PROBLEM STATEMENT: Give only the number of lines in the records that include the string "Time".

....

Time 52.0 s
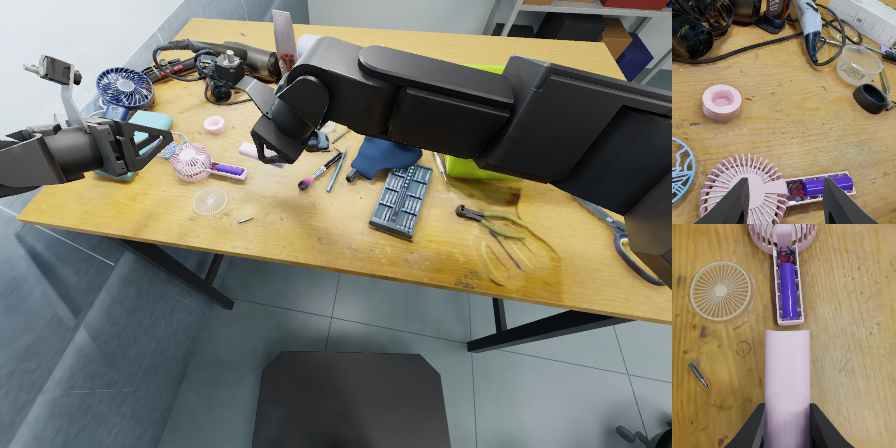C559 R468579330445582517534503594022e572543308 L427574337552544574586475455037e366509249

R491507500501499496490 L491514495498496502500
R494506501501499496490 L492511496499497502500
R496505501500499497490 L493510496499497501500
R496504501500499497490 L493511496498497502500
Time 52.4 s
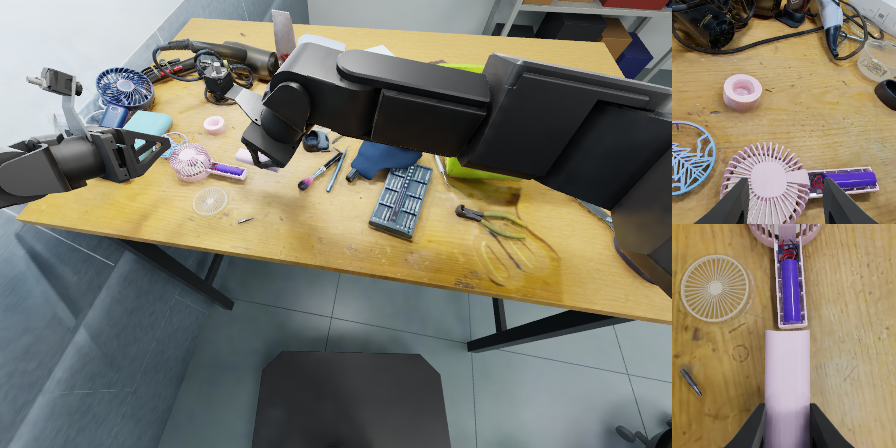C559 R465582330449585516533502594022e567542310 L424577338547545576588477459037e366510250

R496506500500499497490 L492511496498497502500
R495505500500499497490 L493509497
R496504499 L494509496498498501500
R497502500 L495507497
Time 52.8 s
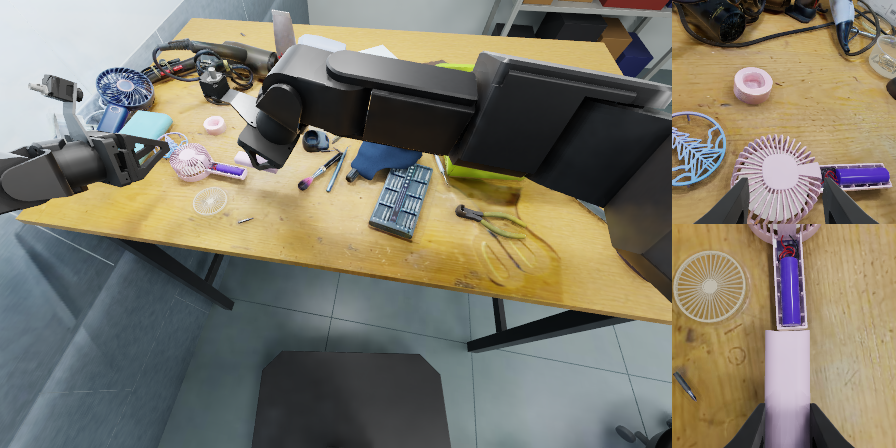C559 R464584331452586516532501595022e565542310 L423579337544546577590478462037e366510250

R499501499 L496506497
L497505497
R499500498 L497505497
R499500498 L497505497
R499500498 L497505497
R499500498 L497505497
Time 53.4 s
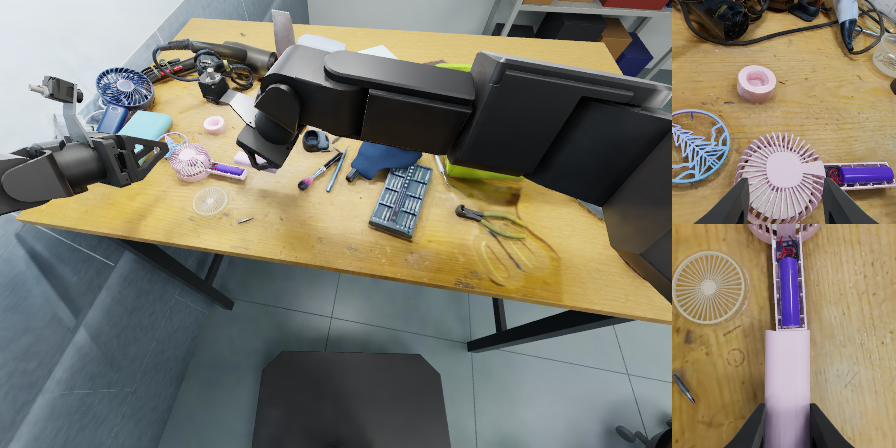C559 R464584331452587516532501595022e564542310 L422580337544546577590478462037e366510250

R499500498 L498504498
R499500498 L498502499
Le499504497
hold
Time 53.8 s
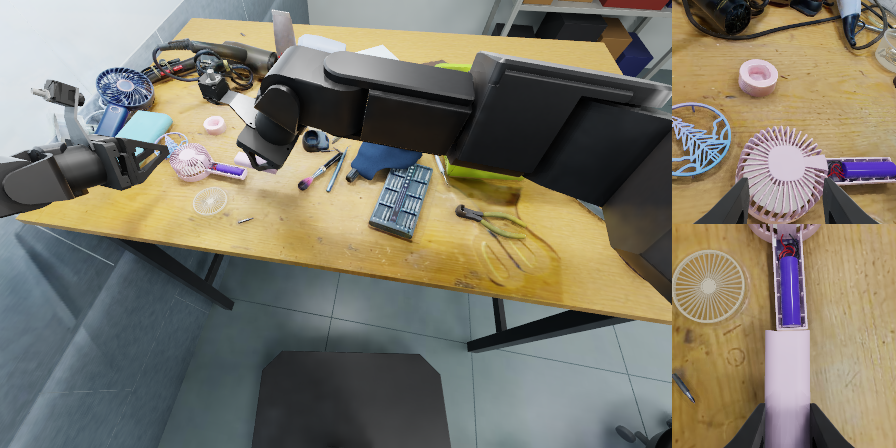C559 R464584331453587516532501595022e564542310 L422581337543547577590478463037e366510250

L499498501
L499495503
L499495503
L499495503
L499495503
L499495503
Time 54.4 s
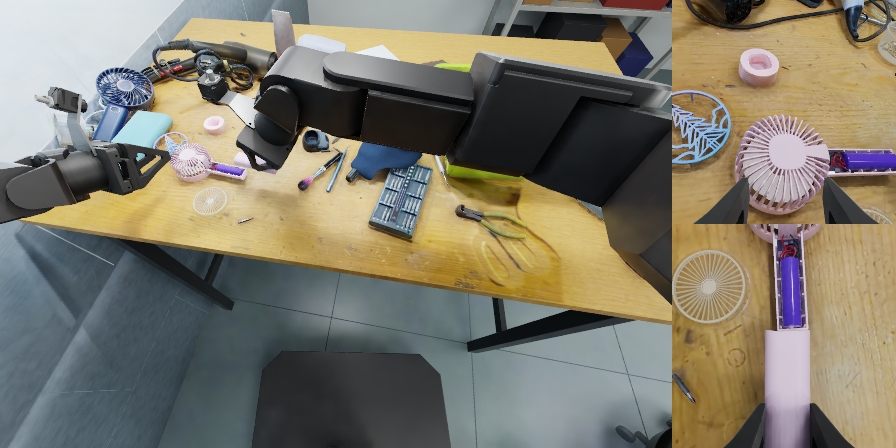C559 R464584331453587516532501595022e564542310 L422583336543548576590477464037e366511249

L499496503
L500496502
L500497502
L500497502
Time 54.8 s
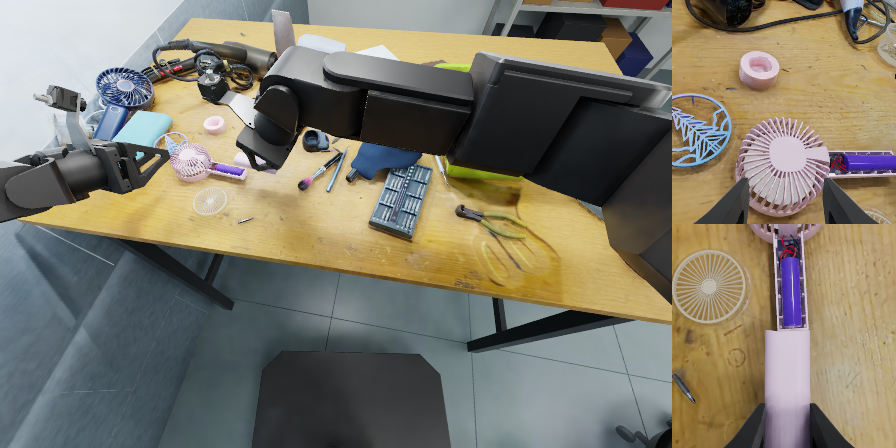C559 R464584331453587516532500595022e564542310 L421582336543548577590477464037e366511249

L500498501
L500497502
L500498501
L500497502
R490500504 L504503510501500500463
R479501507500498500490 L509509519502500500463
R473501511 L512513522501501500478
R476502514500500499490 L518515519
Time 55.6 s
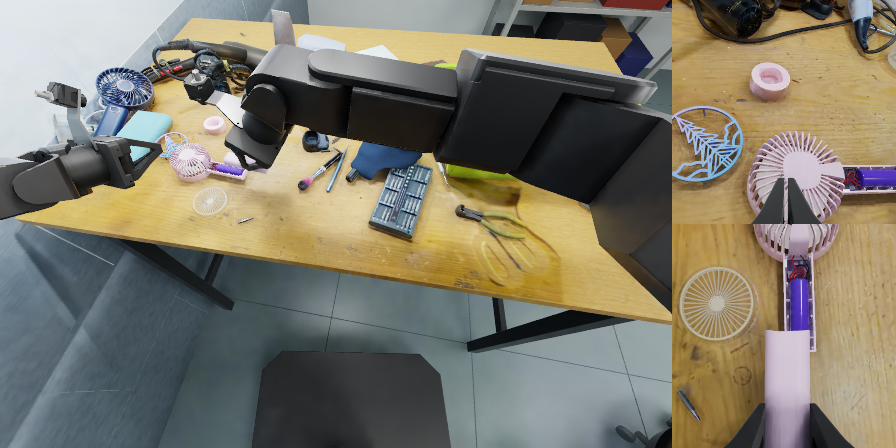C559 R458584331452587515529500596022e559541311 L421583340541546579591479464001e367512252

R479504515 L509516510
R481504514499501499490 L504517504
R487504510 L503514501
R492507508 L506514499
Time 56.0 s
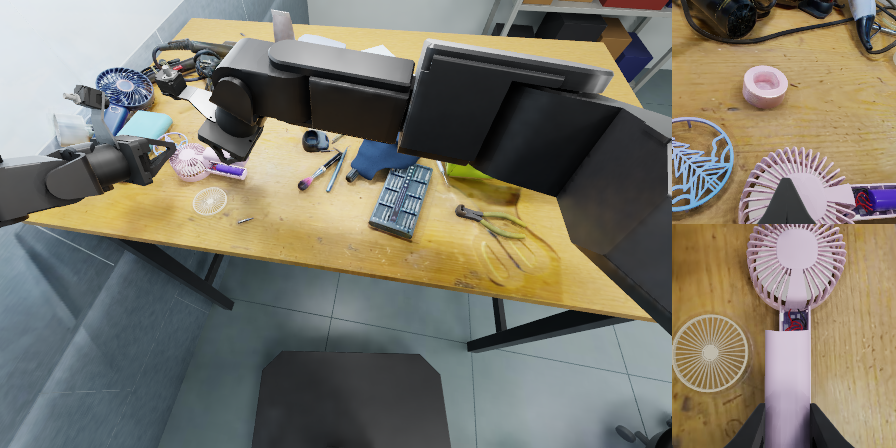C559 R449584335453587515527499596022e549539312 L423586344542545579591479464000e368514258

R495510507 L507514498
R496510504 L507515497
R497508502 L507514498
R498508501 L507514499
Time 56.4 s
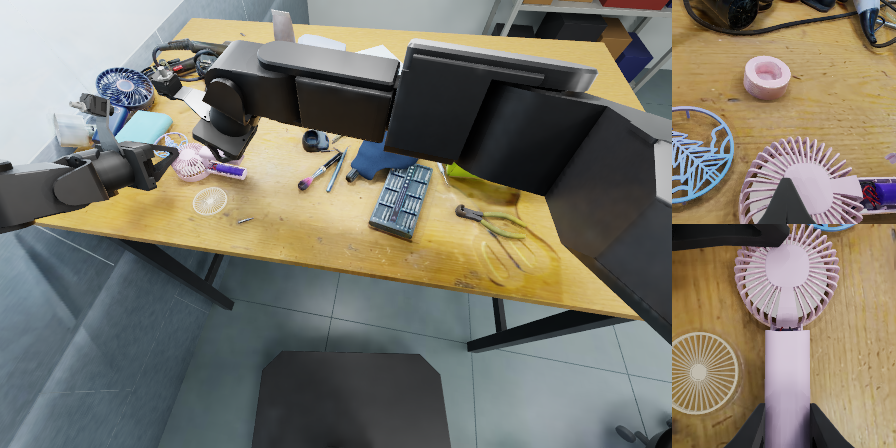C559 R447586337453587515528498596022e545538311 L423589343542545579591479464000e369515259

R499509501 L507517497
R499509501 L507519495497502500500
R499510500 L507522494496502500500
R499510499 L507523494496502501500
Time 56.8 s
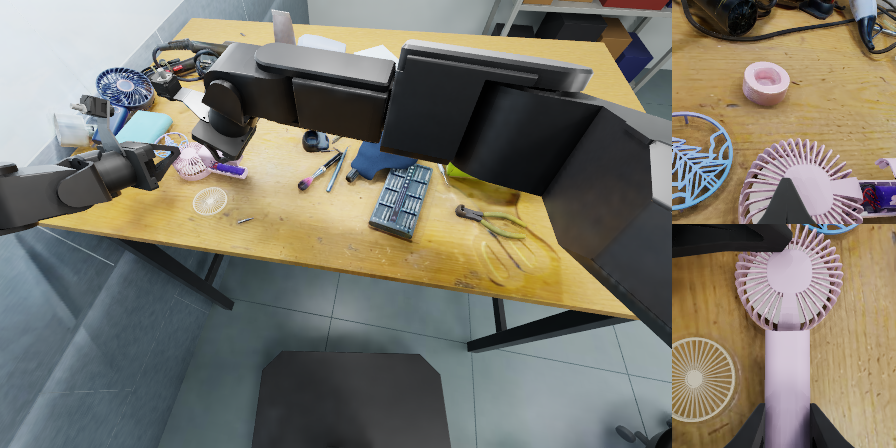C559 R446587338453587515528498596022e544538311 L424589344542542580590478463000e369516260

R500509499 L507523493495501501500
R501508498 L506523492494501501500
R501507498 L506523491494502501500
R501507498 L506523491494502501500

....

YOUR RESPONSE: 11